As he would again and again, he addresses human connection in the stilted language of an atomized and impersonal society. He frets that falling in love might cause him to “neglect my duties,” as a stockbroker might make a bad investment—so concerned with performing his role that love becomes an incursion, an obstacle toward getting work done. Crucially, however, “Uh-Oh, Love Comes to Town” is not black-witted satire. It may be a postmodern send-up of a love song, but it’s also a love song. The rhythm section does a stiff imitation of the Funk Brothers, but they still lay down a pretty good groove for dancing. Parsing the blend of sincerity and irony in any Talking Heads song is difficult, but you never doubt their belief in the music.

For New York, 1977 was a difficult year—economic freefall, neighborhoods ravaged by arson fires, a blackout that threw the city briefly into anarchy, the shadow of a serial killer who stalked the outer boroughs the summer before—and Talking Heads 77 occasionally embodies that darkness. “Psycho Killer,” the catchiest song ever written about a sociopathic murderer, is more disquieting in footage of an early CBGB performance than it is on record, where it evolved into a campy performance of violence, turning the killer’s chilling laughter into a goofy refrain.

“No Compassion” is more mundane, and more menacing because of it, with a narrator who calmly rationalizes his own refusal to empathize with anyone. Opening with an uncharacteristically hard-rocking riff and lurching between two drastically different tempos, it feels like a last vestige of affinity with the punk scene’s heavier and more nihilistic tendencies. Still, its message probably shouldn’t be taken at face value. “So many people have their problems/I’m not interested in their problems,” Byrne moans at one point, a rich sentiment coming from a guy beset by problems on all sides and eager to tell you about it, whose response to the joys of new love is a resounding “uh oh.”

These moments of intensity arise as occasional spasms across an otherwise upbeat and approachable album. At times, Talking Heads ‘77 seems to leapfrog the stormy minimalism the band would pursue across the trio of Brian Eno collaborations that followed this album, and instead offer a budget approximation of the pancultural dance party they threw on 1983’s Speaking in Tongues. Talking Heads ‘77 abounds with ecstatic rhythms and bright sonic details: a honky-tonk piano disguised as a disco bassline on “The Book I Read”; mallets and Latin percussion building toward a sultry sax refrain on “First Week / Last Week … Carefree”; a toylike synthesizer on “Don’t Worry About the Government,” a song whose cheeriness in the face of alienation is both heartening and unsettling.
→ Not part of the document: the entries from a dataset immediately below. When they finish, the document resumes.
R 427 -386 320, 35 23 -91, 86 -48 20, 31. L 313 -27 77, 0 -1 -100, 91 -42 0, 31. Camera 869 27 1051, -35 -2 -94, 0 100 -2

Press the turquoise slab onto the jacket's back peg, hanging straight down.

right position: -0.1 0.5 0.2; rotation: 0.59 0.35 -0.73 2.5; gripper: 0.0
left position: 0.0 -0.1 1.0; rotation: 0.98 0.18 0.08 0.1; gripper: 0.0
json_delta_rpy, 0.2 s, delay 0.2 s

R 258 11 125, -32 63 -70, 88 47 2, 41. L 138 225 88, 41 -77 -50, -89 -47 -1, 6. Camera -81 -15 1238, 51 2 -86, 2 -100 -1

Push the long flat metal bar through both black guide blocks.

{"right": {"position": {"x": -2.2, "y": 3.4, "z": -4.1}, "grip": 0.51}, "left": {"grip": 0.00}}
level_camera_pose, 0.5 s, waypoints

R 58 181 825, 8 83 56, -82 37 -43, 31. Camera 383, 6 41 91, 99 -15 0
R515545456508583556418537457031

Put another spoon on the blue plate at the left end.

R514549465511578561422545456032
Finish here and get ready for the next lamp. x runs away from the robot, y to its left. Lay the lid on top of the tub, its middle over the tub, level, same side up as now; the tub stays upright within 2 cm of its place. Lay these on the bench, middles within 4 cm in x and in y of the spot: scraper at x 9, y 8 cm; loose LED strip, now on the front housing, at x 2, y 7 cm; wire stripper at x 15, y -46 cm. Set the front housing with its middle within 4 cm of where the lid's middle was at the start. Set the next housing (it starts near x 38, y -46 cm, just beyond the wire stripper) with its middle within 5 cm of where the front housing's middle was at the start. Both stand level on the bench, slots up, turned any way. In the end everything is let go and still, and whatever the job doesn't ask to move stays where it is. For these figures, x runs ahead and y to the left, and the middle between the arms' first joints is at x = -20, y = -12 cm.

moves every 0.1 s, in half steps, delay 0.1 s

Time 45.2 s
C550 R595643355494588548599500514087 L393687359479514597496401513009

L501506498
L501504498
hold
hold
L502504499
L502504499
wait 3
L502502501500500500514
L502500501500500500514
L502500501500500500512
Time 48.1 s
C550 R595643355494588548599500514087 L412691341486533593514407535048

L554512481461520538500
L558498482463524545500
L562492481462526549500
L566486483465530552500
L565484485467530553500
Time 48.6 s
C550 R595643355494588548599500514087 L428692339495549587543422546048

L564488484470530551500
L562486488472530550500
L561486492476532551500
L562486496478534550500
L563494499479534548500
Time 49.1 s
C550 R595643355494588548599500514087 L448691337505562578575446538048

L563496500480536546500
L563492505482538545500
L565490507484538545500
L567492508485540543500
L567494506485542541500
The Talking Heads of ‘77 come off like enthusiastic collagists rather than master sculptors: these sounds are thrilling on their own, but they don’t always cohere with the holism of later albums.
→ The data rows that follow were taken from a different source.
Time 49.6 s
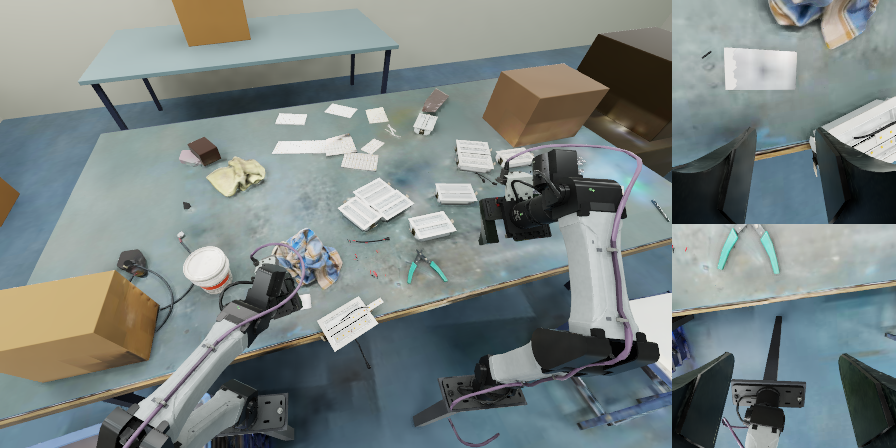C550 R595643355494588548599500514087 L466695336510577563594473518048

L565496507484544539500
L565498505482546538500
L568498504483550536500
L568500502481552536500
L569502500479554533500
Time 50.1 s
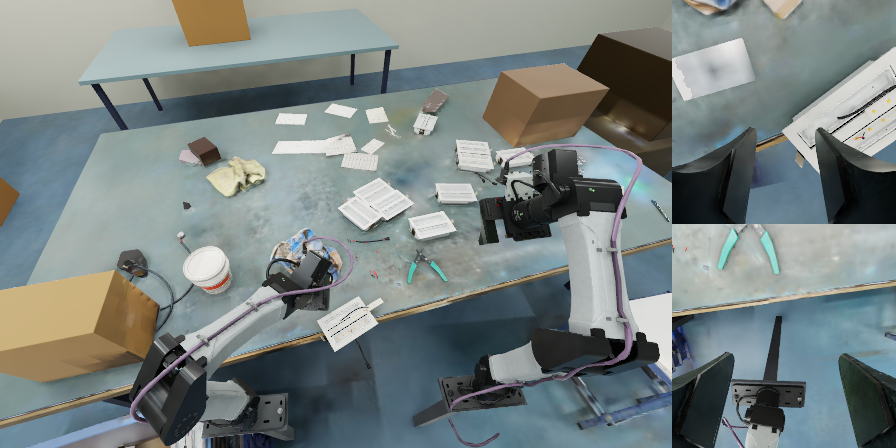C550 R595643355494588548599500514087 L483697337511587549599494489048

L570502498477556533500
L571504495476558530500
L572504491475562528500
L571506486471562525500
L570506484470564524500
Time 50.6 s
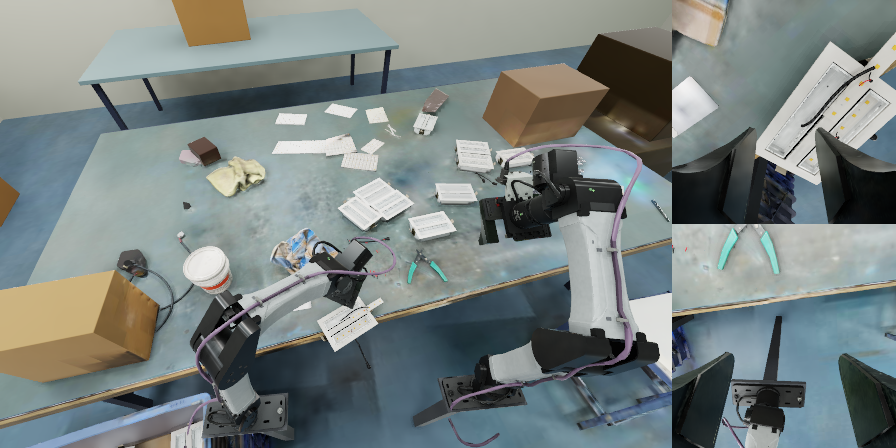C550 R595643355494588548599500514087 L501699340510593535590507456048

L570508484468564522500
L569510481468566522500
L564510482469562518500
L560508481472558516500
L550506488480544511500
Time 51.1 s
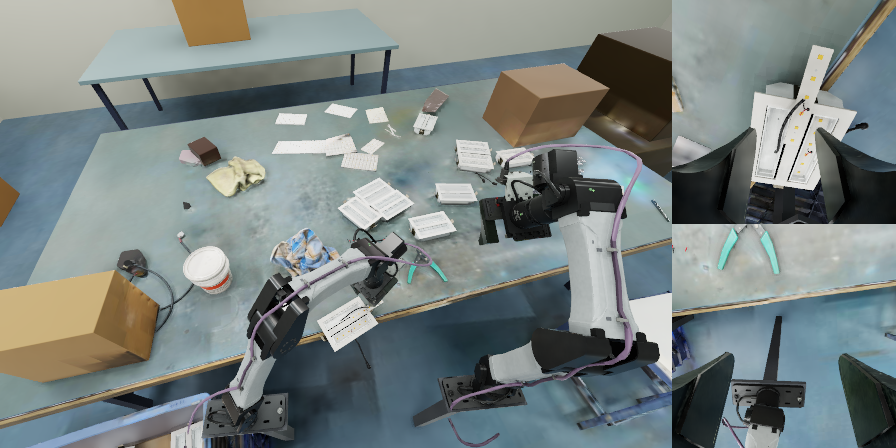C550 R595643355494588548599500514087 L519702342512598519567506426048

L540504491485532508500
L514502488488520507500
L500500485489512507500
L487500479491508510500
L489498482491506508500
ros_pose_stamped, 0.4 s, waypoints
On “Tentative Decisions,” Byrne engages in a one-man call-and-response, switching between his usual whine and a cartoonishly stentorian low register, simulating the interplay of lead and backing vocalists on any number of old pop and soul records. This was a new kind of self-awareness for rock bands, who by the mid-’70s were steeped in decades of pop history, and anxiously searching for their own place within it. Talking Heads articulated that self-awareness without ever sounding smug or lapsing into parody, twisting pop’s stock gestures into new shapes while maintaining their core musical appeal. It was a feat no one had accomplished in quite the same way before them, and no one would repeat in quite the same way. No one except the Talking Heads, that is: Byrne would closely replicate the “Tentative Decisions” vocal arrangement on the chorus of “Slippery People,” from Speaking in Tongues. But by 1983, he had an actual chorus of slick-sounding backing singers—the distance between Talking Heads and the rest of the world growing smaller, but never collapsing entirely.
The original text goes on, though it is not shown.